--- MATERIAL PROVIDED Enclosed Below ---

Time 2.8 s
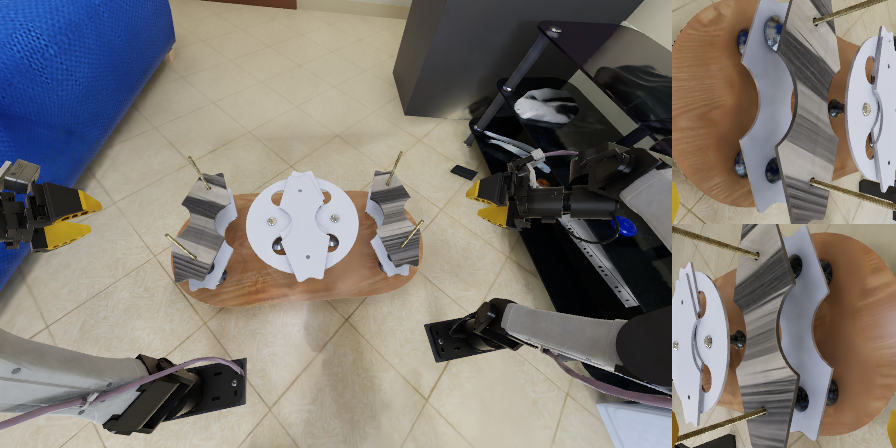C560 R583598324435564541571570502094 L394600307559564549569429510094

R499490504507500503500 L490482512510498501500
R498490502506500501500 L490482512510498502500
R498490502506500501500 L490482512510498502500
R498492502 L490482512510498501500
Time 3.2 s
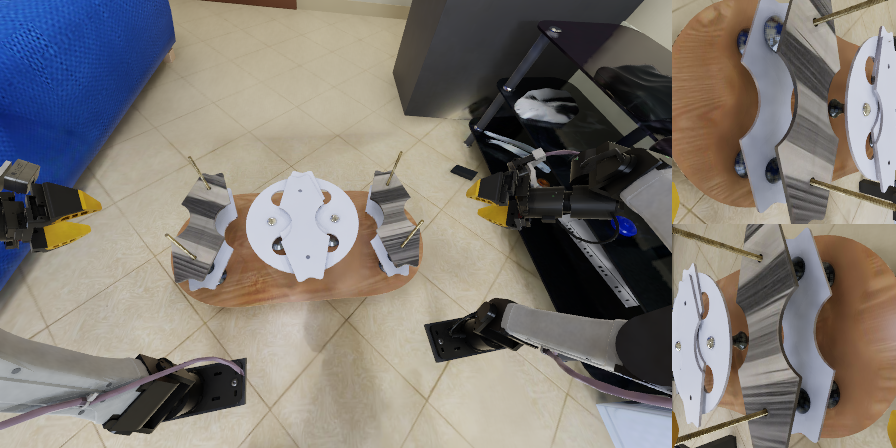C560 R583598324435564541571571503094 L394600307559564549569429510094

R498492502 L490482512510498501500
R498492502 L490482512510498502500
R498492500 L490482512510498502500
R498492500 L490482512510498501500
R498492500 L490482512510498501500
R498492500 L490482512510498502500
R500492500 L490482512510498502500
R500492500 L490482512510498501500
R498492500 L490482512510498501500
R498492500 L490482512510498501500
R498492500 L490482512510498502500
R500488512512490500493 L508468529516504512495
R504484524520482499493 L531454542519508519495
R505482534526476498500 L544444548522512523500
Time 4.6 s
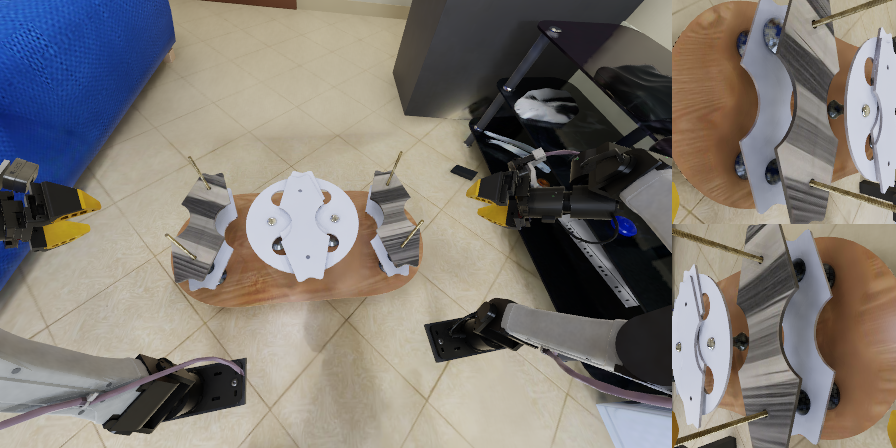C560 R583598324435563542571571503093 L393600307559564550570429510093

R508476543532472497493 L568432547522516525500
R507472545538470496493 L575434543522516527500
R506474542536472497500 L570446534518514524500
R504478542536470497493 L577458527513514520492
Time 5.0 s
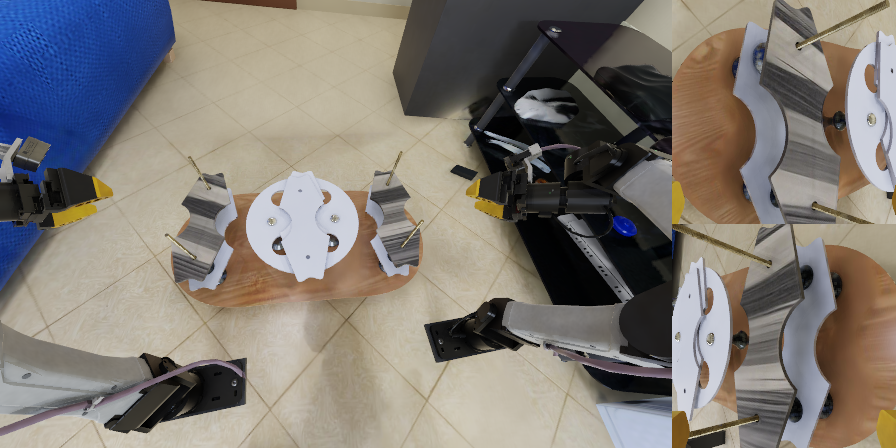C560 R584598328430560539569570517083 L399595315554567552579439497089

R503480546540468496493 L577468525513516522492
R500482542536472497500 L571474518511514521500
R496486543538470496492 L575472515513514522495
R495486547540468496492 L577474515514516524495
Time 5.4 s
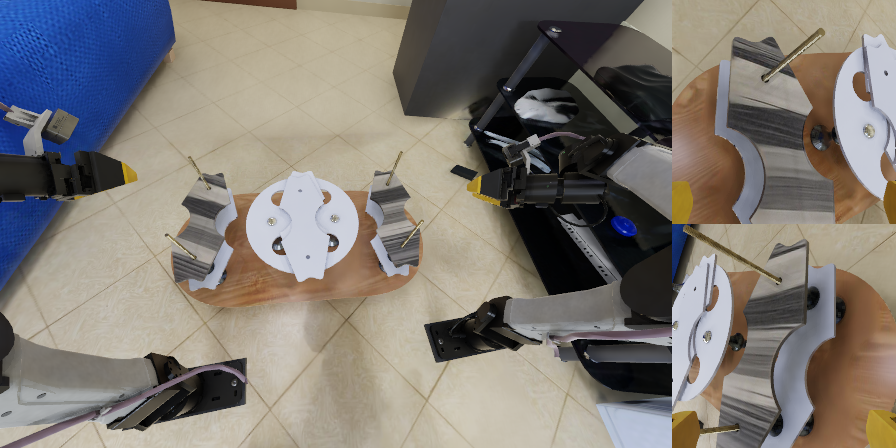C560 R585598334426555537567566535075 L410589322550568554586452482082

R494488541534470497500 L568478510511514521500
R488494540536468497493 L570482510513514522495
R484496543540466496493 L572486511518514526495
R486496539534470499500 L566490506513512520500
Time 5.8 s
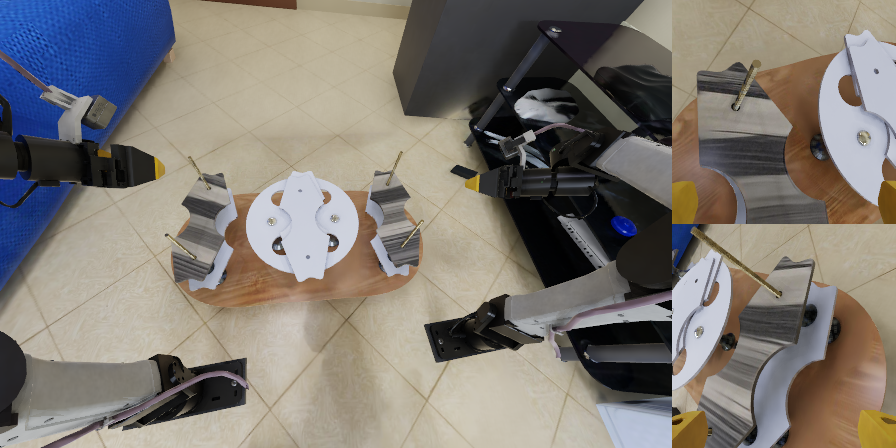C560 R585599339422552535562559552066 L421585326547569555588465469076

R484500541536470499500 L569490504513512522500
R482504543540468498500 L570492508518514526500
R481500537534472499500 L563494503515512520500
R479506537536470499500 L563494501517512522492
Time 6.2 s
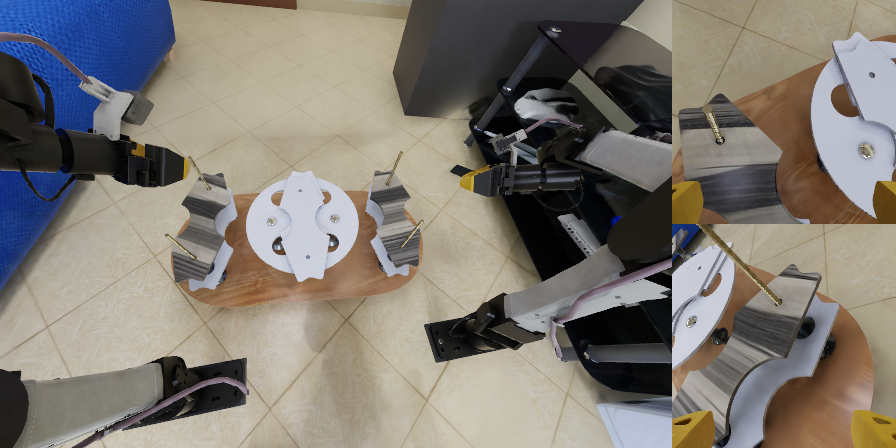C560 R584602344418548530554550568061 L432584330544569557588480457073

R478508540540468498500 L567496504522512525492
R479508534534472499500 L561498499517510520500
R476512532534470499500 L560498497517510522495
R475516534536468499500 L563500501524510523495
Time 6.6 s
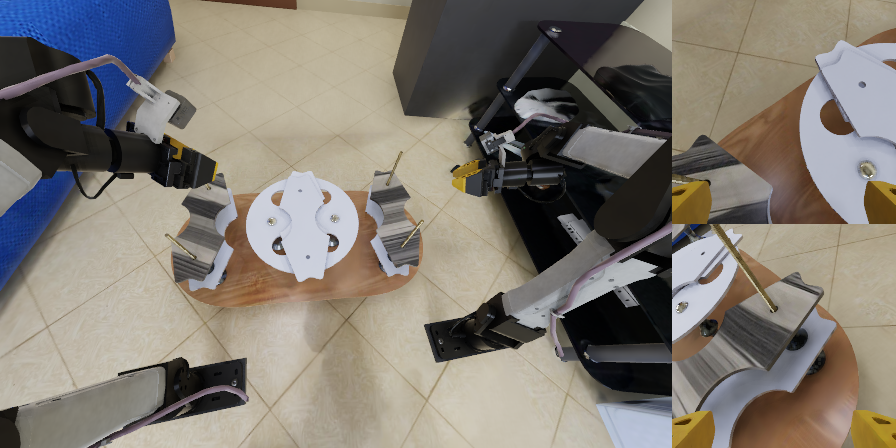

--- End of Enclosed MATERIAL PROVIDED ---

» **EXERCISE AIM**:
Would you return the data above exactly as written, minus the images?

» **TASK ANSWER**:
Time 2.8 s
C560 R583598324435564541571570502094 L394600307559564549569429510094

R499490504507500503500 L490482512510498501500
R498490502506500501500 L490482512510498502500
R498490502506500501500 L490482512510498502500
R498492502 L490482512510498501500
Time 3.2 s
C560 R583598324435564541571571503094 L394600307559564549569429510094

R498492502 L490482512510498501500
R498492502 L490482512510498502500
R498492500 L490482512510498502500
R498492500 L490482512510498501500
R498492500 L490482512510498501500
R498492500 L490482512510498502500
R500492500 L490482512510498502500
R500492500 L490482512510498501500
R498492500 L490482512510498501500
R498492500 L490482512510498501500
R498492500 L490482512510498502500
R500488512512490500493 L508468529516504512495
R504484524520482499493 L531454542519508519495
R505482534526476498500 L544444548522512523500
Time 4.6 s
C560 R583598324435563542571571503093 L393600307559564550570429510093

R508476543532472497493 L568432547522516525500
R507472545538470496493 L575434543522516527500
R506474542536472497500 L570446534518514524500
R504478542536470497493 L577458527513514520492
Time 5.0 s
C560 R584598328430560539569570517083 L399595315554567552579439497089

R503480546540468496493 L577468525513516522492
R500482542536472497500 L571474518511514521500
R496486543538470496492 L575472515513514522495
R495486547540468496492 L577474515514516524495
Time 5.4 s
C560 R585598334426555537567566535075 L410589322550568554586452482082

R494488541534470497500 L568478510511514521500
R488494540536468497493 L570482510513514522495
R484496543540466496493 L572486511518514526495
R486496539534470499500 L566490506513512520500
Time 5.8 s
C560 R585599339422552535562559552066 L421585326547569555588465469076

R484500541536470499500 L569490504513512522500
R482504543540468498500 L570492508518514526500
R481500537534472499500 L563494503515512520500
R479506537536470499500 L563494501517512522492
Time 6.2 s
C560 R584602344418548530554550568061 L432584330544569557588480457073

R478508540540468498500 L567496504522512525492
R479508534534472499500 L561498499517510520500
R476512532534470499500 L560498497517510522495
R475516534536468499500 L563500501524510523495
Time 6.6 s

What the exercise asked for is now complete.